That year, the people of the prairies had sent only one new child, a small and quiet girl, narrow-wristed and large-eyed. She was dressed in the fashion of the Sunlit People, in a shirt that fell impractically to her calves, and her legs bare. There was a stripe of red painted down the center of her nose, dots of yellow around her eyes. To Otter, she looked as strange as a new kind of bird.
It should have been the binder who welcomed such a child. Tamarack had always done it with great seriousness — to come into such a shadowed place as Westmost was no small thing — but also with great grace, and a secret smile slipped to the girls like a sweet. Willow, though, stood by the edge of the fire, staring at the new girl like a wolf at a rabbit. She stayed silent so long that people began to shift from foot to foot, as if the binder’s silence were a weight they were trying to hold.
It was, in the end, Thistle, captain of the rangers, who spoke, looking the small stranger up and down: “How old are you, child?”
“My name is Fawn,” the child said. “This will be my sixteenth winter.”
“Hmmpf,” said Newt. “You don’t look it.”
Fawn said: “I don’t lie.”
Otter felt Cricket, beside her, turn a laugh into a cough, and that made her smile too. She was prepared to like this strange girl.
Newt, though, looked as sour as one of her medicines. “And what can you do?”
Fawn paused, then lifted her chin and said: “I am a binder.”
Otter’s heart lurched.
A huge silence opened like a pit in front of Fawn. No one could have stood on that edge without teetering a little. Fawn looked down, flushing in the firelight.
“Well,” said Newt. “In sureness, we need —”
“Show me,” said Willow.
Fawn looked up, startled.
Willow took a step forward. The light caught on the silver disks of her belt, and the disks in her hair shone as if she had a dozen eyes. “Show me,” she said.
Fawn was done teetering. Looking at Willow, she unwrapped her bracelets. She cast a cradle, then flipped her fingers and made the pattern change: the fourth star, the woman running. Then the pattern that drew up the dead: the tree. When Fawn made the tree into the scaffold, Willow stepped closer still. She slipped her fingers into the yarns beside Fawn’s fingers. She spread the scaffold open so that it became the sky. The two of them stood there, both trembling a little, with the wildest and widest of patterns cast between them.
“You know that this will kill you,” said Willow.
Otter could just see Fawn’s eyes, so wide they showed white all around.
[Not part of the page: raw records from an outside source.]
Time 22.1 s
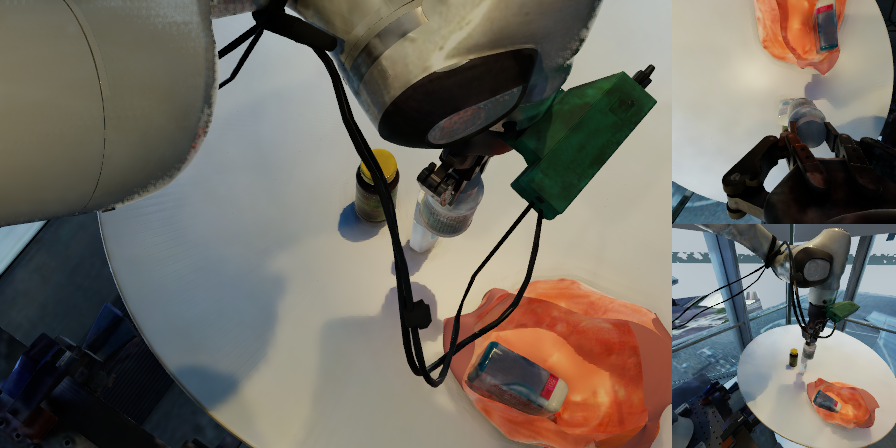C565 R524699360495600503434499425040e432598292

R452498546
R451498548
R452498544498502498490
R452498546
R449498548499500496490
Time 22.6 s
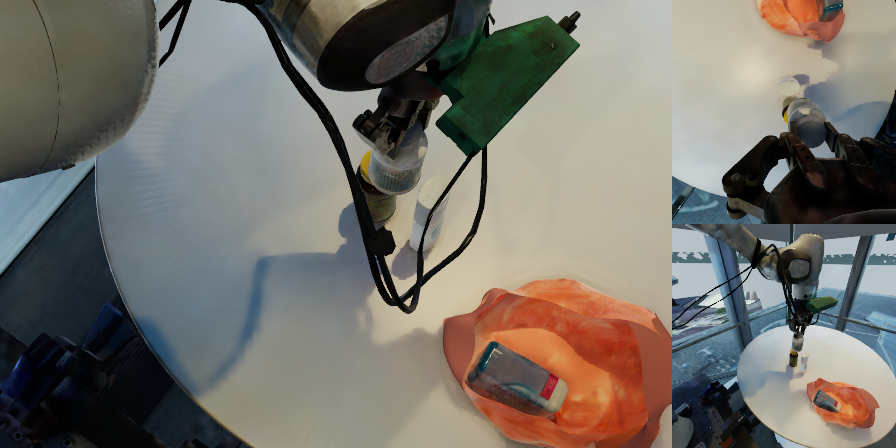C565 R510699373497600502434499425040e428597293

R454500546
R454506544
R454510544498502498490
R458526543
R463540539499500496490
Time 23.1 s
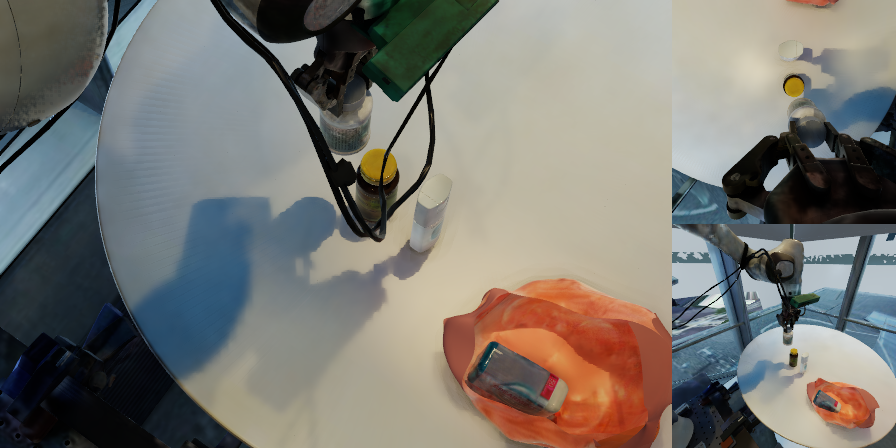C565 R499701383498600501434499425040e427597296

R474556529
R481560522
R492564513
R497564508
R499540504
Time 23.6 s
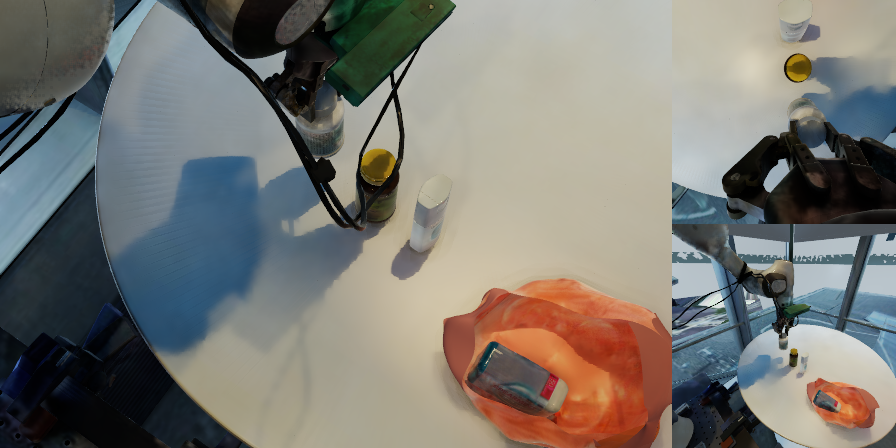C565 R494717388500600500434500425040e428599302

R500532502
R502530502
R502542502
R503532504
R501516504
Willow seemed to let the pattern loosen a little, and her voice came more gently: “It is very dangerous, to be a binder. There are other things a girl of knots might do.”
Thistle spoke: “The binder must have a second.” Otter saw the ranger’s gaze flick toward her. My grandmother, she thought, as she rarely did. My mother’s mother. There was something … soft … in the look Thistle gave her. Grim but sweet, like a mother brushing back the hair of a dying child. “Willow: You must have a second.”
Standing there, shining with silver, her hands in the knots, Willow seemed to consider. “Your name is Fawn?”
“It is.”
“Fawn. Do you want this?” It was almost a whisper. The strings shivered between them.
“I want this.” Fawn’s voice had come out as a whisper in turn. She shook herself, pulled the sky taut again, and proclaimed: “I want this.”
Willow yanked her hands out of the pattern, leaving Fawn gasping as the power surged and changed. The girl fumbled to pull the sky back to the scaffold before the slack made the yarns drop free.
“Well, then,” said Willow, and watched her for a moment: a small girl struggling with a great power.
Otter thought her mother’s face looked both sane and sad.
“Welcome, Fawn: daughter of my power, bound to my cord. Fawn, binder of Westmost.”
So. The time of ceremonies passed: the fall fires where cords were joined and pledges made. Otter’s shirt stayed unbelted. It had always been unbelted, but now it felt strange, as if she had lost something. A dream of something.
What was she going to do?
Her mother made no announcement, no proclamation that she had rejected her own daughter, but when the time came to tie the new cords, the fact that Otter joined none of them could not be missed. There was whispering. There was outright talk, and some of it to Otter herself. Pokeberry, the midwife, said ridiculously: “She’s just forgotten.” Hart, the silver-worker, said, with black comfort: “That other one won’t last long.” And Newt, the bonesetter, Newt of all people, said gruffly: “In my cord, Otter, you would be welcome.” A kindness.
The kindness was the hardest thing to take.
The kindness and the fear.
Because now that the fall fires had passed, it was time to renew the ward.